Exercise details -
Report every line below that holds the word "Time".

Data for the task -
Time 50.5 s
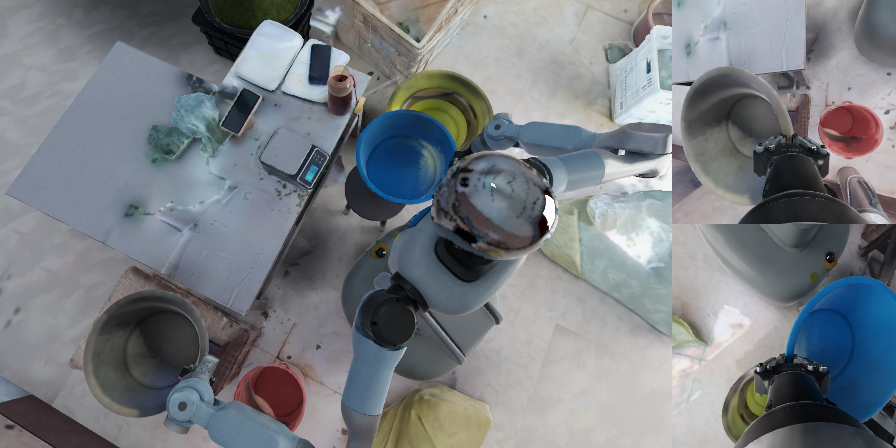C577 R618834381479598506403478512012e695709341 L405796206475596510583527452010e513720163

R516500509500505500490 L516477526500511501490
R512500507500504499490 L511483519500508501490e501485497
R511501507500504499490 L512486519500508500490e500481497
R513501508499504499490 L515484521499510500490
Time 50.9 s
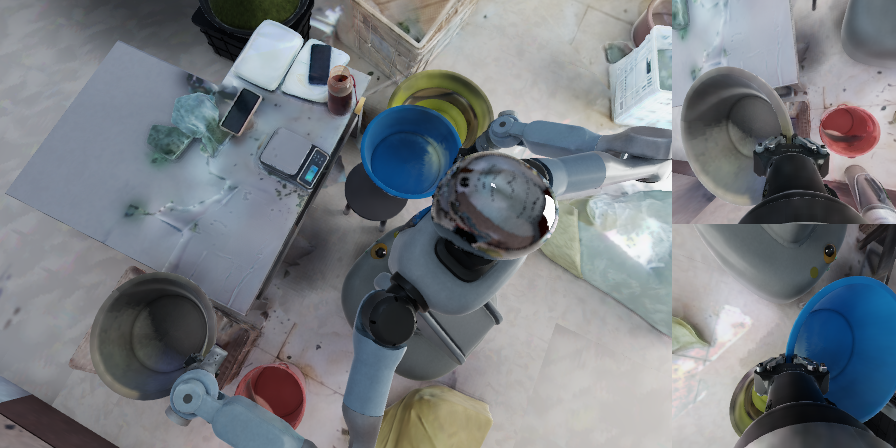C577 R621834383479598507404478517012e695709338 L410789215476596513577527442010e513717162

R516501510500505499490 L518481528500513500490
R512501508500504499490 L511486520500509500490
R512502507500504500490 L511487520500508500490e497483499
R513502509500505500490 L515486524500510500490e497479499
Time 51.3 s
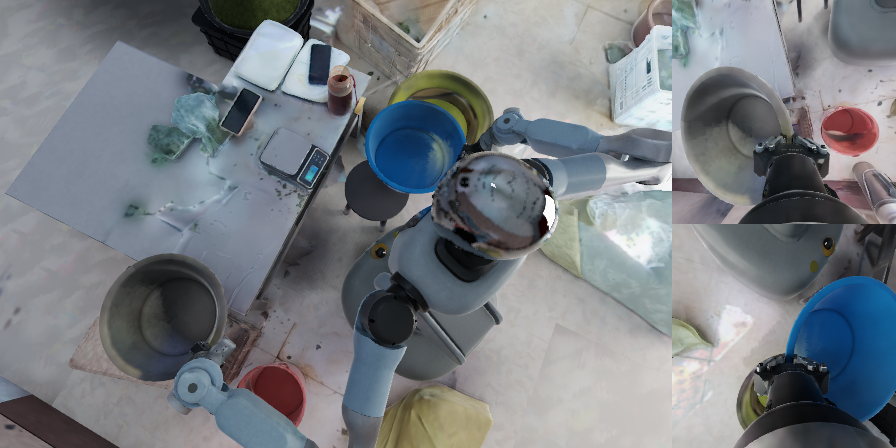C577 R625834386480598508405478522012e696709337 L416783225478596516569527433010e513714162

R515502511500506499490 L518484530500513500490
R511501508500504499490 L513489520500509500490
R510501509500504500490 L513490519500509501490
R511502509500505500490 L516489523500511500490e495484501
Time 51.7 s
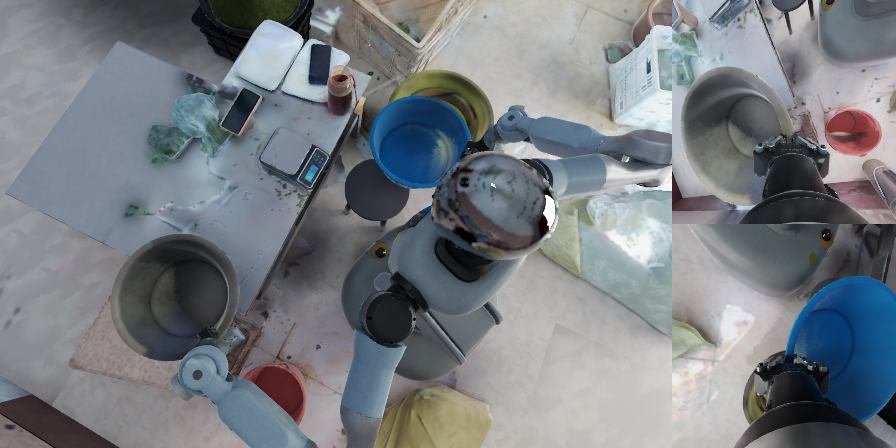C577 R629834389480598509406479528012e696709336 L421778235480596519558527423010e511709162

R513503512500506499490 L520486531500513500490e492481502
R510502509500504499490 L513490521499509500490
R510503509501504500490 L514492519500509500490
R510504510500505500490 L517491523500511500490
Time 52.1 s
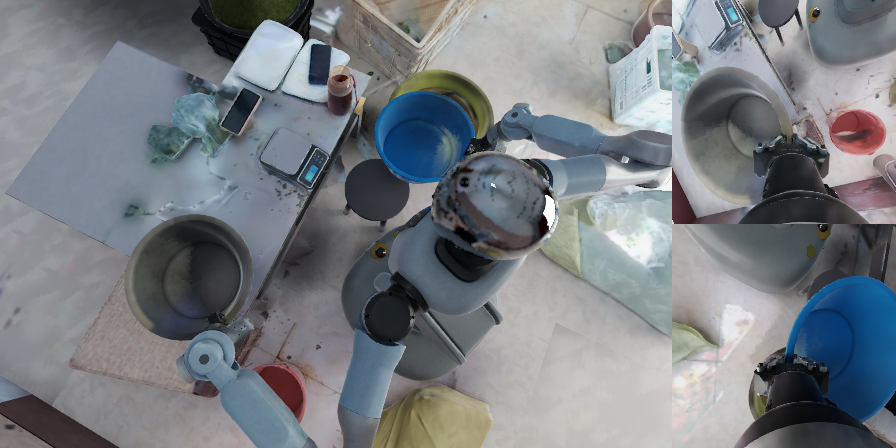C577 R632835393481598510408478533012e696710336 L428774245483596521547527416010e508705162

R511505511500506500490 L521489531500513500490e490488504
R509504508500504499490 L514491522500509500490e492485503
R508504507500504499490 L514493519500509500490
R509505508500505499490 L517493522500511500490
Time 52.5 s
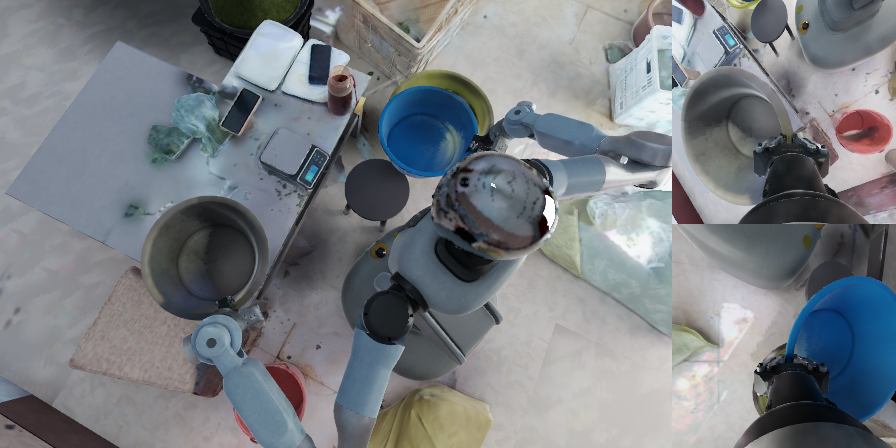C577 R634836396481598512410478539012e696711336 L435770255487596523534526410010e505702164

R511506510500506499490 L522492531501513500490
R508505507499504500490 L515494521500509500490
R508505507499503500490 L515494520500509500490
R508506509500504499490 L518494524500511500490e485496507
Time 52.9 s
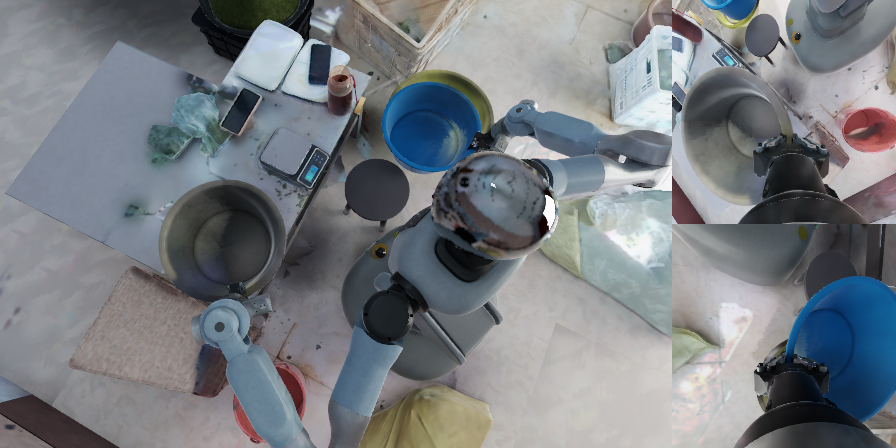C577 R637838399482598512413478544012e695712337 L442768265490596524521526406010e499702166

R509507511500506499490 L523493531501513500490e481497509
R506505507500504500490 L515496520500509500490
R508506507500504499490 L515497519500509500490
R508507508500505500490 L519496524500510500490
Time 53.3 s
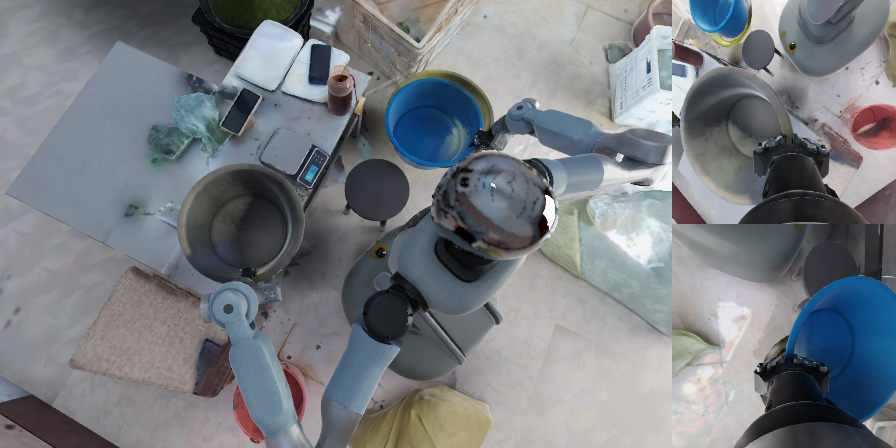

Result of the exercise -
Time 50.5 s
Time 50.9 s
Time 51.3 s
Time 51.7 s
Time 52.1 s
Time 52.5 s
Time 52.9 s
Time 53.3 s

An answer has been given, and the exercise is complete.